At that Inanna lost all life and hung for three days and three nights a corpse in the realm of death. When Inanna failed to return to her sky kingdom, Ninshuba did as instructed. Enki, the goddess's father, came to her aid. Fashioning two strange creatures, Kurgurra and Kalaturra, from the dirt beneath his fingernails, he sent them into the wilderness of the afterlife with food and water to revive the lifeless Inanna.
But no one can leave the underworld unless a substitute be found to hang forever naked in the land of doom. And so demons followed the goddess as she ascended to her kingdom. One after another, the demons grabbed the gods they met. Each in turn Inanna freed, remembering good deeds they had performed for her. But when Inanna reached her holy city, Erech, she found that her paramour Dumuzi had set himself up as ruler in her stead. Angered at his presumption, the goddess commanded that he be taken as her substitute to Eriskegal's kingdom. Luckily for Dumuzi, his loving sister Gestinanna followed him to the underworld and won from Eriskegal her brother's life for half each year-the half of the year when the desert plants flower, for Dumuzi was the god of vegetation.

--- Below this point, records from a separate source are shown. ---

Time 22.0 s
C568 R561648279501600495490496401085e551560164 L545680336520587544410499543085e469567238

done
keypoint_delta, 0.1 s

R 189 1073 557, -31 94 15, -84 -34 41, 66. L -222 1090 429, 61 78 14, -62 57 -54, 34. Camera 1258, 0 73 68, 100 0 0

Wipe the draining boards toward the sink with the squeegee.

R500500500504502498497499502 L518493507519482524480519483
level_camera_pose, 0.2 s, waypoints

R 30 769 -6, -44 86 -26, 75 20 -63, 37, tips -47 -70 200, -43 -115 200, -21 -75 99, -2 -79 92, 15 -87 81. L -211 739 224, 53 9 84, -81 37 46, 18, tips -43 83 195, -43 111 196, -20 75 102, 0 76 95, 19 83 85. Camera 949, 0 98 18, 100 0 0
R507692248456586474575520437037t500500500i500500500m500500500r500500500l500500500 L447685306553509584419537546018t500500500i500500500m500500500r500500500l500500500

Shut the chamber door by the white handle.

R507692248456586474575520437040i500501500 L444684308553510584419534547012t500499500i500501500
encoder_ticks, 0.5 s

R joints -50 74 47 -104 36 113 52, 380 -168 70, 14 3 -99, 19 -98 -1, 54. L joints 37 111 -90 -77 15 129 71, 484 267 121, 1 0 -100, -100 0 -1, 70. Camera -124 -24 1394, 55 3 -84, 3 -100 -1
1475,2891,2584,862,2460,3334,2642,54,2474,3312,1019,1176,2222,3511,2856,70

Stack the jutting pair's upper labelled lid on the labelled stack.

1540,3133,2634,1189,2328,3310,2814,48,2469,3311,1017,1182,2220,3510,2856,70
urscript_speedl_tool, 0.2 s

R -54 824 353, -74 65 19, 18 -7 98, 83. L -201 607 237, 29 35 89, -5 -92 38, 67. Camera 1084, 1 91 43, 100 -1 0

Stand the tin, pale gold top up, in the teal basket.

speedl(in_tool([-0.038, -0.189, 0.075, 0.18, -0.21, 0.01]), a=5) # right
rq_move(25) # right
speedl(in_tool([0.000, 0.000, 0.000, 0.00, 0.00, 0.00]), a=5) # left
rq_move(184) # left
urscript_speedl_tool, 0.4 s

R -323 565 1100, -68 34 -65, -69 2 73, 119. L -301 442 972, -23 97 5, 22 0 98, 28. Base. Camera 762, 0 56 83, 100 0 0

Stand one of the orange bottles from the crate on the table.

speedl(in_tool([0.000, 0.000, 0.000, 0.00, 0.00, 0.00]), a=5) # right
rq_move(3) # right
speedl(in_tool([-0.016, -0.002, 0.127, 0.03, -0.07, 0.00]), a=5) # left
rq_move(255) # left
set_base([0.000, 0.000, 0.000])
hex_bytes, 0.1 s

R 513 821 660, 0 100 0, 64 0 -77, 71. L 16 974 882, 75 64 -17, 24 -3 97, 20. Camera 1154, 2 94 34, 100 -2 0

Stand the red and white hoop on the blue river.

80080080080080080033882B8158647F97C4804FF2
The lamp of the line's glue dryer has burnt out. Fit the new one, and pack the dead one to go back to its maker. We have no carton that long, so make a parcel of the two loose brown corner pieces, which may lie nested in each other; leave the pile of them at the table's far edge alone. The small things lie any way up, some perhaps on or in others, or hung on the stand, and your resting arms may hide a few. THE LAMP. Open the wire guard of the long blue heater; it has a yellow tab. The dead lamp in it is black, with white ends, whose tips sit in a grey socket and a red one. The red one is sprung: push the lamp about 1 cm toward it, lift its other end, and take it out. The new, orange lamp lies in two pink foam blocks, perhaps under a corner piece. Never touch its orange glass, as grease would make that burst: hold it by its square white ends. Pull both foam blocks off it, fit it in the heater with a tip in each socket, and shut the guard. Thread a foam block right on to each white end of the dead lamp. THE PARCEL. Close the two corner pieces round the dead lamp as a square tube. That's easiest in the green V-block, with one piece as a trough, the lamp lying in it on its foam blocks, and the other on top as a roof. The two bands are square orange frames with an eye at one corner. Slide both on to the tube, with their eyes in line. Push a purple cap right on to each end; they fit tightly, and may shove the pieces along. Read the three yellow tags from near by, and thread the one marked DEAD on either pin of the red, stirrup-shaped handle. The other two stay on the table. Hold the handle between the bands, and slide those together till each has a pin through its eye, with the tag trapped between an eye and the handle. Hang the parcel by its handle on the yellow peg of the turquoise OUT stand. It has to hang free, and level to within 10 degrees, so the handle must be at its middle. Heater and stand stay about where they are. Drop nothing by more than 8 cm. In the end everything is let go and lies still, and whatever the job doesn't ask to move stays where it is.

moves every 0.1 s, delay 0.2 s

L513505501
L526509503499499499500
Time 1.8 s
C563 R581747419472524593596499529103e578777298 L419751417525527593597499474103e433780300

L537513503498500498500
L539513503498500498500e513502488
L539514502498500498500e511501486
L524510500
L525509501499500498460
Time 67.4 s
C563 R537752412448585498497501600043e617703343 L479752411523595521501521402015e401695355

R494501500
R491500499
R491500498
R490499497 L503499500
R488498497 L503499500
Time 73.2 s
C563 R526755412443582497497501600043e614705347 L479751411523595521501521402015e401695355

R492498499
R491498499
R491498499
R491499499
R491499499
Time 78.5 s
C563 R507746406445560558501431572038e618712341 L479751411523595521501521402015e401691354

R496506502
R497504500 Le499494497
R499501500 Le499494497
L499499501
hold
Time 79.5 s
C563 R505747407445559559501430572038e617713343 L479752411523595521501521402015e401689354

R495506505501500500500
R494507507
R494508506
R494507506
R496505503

In some versions of the tale it was Inanna herself, not Gestinanna, who freed Dumuzi. But Gestinanna's name incorporates that of the other goddess, and Inanna herself was sometimes said to be Dumuzi's mother, while Ninsun claimed that role in other versions. All these apparent contradictions cease to be problematical, however, if one extends the "three persons in one god" concept to this trinity of Sumerian divinities. Then we see that the mother, the lover, and the sister were all aspects of a single grand figure: the queen of heaven, who may have been the lifegiving sun itself, as able to parch the earth into a desert as to reclaim vegetation seasonally from beneath the earth's surface.